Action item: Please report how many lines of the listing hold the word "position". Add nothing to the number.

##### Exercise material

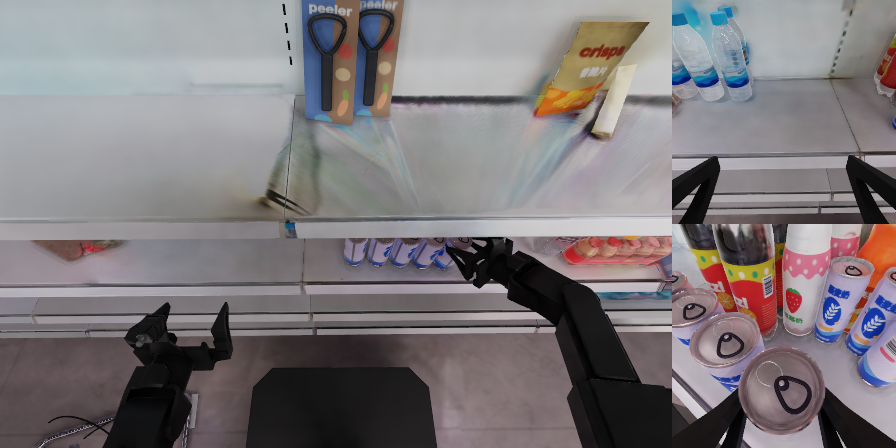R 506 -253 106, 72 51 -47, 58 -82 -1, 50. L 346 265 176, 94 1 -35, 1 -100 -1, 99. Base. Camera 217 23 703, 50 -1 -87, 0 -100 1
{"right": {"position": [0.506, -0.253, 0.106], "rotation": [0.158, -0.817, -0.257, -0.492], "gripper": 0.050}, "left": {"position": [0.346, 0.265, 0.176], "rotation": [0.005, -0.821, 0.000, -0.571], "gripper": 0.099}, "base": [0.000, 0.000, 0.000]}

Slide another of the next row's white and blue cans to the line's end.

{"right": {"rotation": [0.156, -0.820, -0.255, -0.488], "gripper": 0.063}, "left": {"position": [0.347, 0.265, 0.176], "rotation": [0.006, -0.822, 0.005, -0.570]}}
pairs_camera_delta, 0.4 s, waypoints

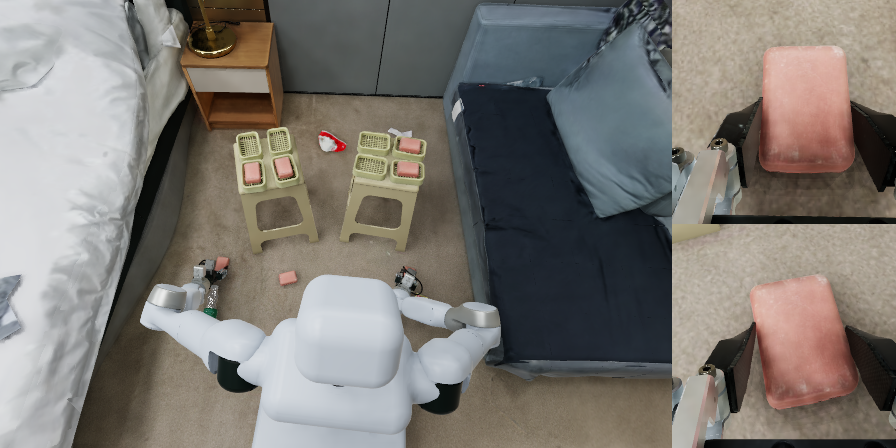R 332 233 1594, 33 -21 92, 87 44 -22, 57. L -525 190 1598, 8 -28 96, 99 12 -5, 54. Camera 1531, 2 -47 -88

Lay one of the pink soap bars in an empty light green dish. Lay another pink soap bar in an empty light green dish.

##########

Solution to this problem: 2